With Wells Fargo (NYSE:WFC) reporting tomorrow morning, April 12th, before the opening bell, we thought we would hit a few of the main points on the bank prior to the report.
Last week, when we published our JP Morgan (NYSE:JPM) and Goldman Sachs (NYSE:GS) preview, we combined JPM and GS together since - as capital market sensitive banks - and given their mix of businesses, JPM and GS are more similar than JPM and WFC.
Wells Fargo is more a traditional bank in that the trading and capital-market functions are less important, given that WFC accounts for about 1/3rd of total mortgage originations - mortgage banking revenue accounts for between 20% - 25% of WFC's non-spread income - and since WFC has shunned the higher-risk businesses of many other large money-center banks.
WFC is expecting $0.88 in earnings per share (EPS) on $21.6 billion in revenues for expected year-over-year growth of 17% in EPS on flat revenues. Excluding the dividend, WFC is up about 11% year-to-date, slightly trailing the SP 500. And therein lies the problem.
The last two quarters WFC's stock has gotten pounded after earnings on "net interest margin" (NIM) compression, which is essentially just the difference between what WFC earns on its loans / assets, and what it pays in terms of its cost of funds.
After reporting the Sept. '12 quarter, WFC's stock fell from over $36 to $32 on unexpected "NIM compression" or narrowing, and again in the December '12 quarter reported in January, NIM was narrower than the majority of analysts had modeled although the stock didn't react much.
I suspect that issue is now behind WFC as the balance sheet re-pricing and the relatively stable mortgage rates the last 6 months, but a research note out of Trefis, dated April 9th thinks we might see some lingering issues around NIM.
From a portfolio management standpoint we own WFC since it is less "brokerage-like" than the other large banks, and it gives us exposure to the financial sector, with less market risk. Here is WFC's progression in annual earnings:
* Source: thomsonreuters
Looking at the above numbers, WFC clearly benefited from the mortgage boom and refi boom after the '08 financial crisis, and perhaps more importantly, Street consensus is expecting earnings growth to slow materially as mortgage rates stabilize and bottom.
On a valuation basis.
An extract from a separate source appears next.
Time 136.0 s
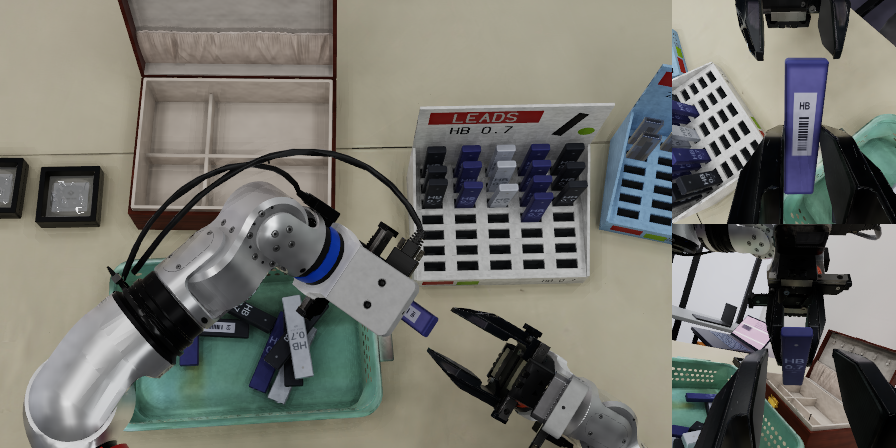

WFC is trading at 11(x) the consensus 2013 EPS estimate of $3.64 and 10(x) the consensus 2014 EPS estimate of $3.84 for expected growth this year and next of 8% and 6%, so even if growth does slow materially the stock has discounted that expected slower growth.
I do worry about what happens to that mortgage origination revenue line item, once interest rates do start to rise, and the refi boom dries up, but WFC's 2.7% and excellent capital ratio's should allow the bank to continue to return capital to shareholders.
We don't think interest rates will be an issue for spread institutions like WFC for at least through 2013. Mortgage originations might be lower and the bank might give you less earnings delta with capital markets tailwinds, but WFC's slower and steady low-cost-of-funds, basic business banking model, with a decent dividend and the ability to repurchase shares should fare well in 2013.
Disclosure: I am long WFC, JPM, GS. I wrote this article myself, and it expresses my own opinions. I am not receiving compensation for it (other than from Seeking Alpha). I have no business relationship with any company whose stock is mentioned in this article.